The solutes were first placed at the interface, as shown in Fig. 3. Initially, the 18C6 molecules were of D_3d symmetry in all systems (excepted in E where they were C_i), 15C5 was modelbuilt (OC–CO dihedrals of g⁻, g⁺, g⁺, t and g⁺ type), while 18n6 and 15n5 were “all-trans”. After energy minimization, MD was run at 350 K and constant volume, first for 50 ps with the solute frozen (in order to relax the solvent molecules), followed by 50 ps of free MD and by the production stage. The temperature was monitored by separately coupling the water, CO₂ and solute subsystems to thermal baths at the reference temperature (350 K) with a relaxation time of 0.2 ps for the solvents and 0.5 ps for the solutes, using the Berendsen algorithm.⁴¹

Fig. 3 The simulation box, with the starting arrangements of systems B (12 18C6), E (36 18C6), H (12 18C6 + 18 (NO₃H, NO₃⁻, H₃O⁺)) and F (12 K⁺⊂18C6 Pic⁻). Similar arrangements were considered for the analogous systems. The z-axis is perpendicular to the interface.
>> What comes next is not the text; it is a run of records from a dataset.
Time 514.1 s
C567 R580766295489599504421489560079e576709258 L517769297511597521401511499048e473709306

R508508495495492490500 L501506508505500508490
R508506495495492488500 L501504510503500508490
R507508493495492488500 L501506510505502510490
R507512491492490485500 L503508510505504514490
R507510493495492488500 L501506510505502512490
The mixing/demixing simulations started at the end of the dynamics with the preformed interface, where the system was heated for about 0.4 ns at 700 K and the electrostatic interactions were scaled down by a factor of 100 in order to enhance the mixing of hydrophobic and hydrophilic species. This led to “chaotic mixtures” of water, CO₂ and the solutes. The demixing simulation was then initiated by resetting the temperature to 350 K, and the dielectric constant of the medium to 1.0.

The results have been analyzed as described in ref. 39 and 42 from the trajectories saved every 0.5 ps. The interface position was instantaneously defined by the intersection of the solvent density curves. The percentage of species “near the interface” was calculated from the average number of species (last 0.5 ns) which sit within a distance of 10 Å from the interface, which corresponds to about half of the average interfacial width 〈e〉. The instantaneous width e was defined as the difference in z positions of water molecules at the interface z_max(t) − z_min(t), where the z direction is perpendicular to the interface.¹⁹ The energy component analysis of the trajectories was performed in terms of pairwise additive contributions (electrostatic, van der Waals and total) of the solvents (water and CO₂) and different solutes. The results are given in Table S1 (see Electronic supplementary information (ESI)†). The hydration of the solute is characterized by the analysis of the radial distribution functions RDFs of water around the center-of-mass of the ethers or K⁺.

Results

In all systems, the aqueous and CO₂ phases form two distinct phases, linked by an “interface”. The latter is inherently dynamic in nature and non-planar. In most cases, also one finds a peak of ether concentration at this interface. Details are given below. Unless otherwise indicated, all results correspond to standard simulations where the solute molecules initially sit at the prebuilt interface.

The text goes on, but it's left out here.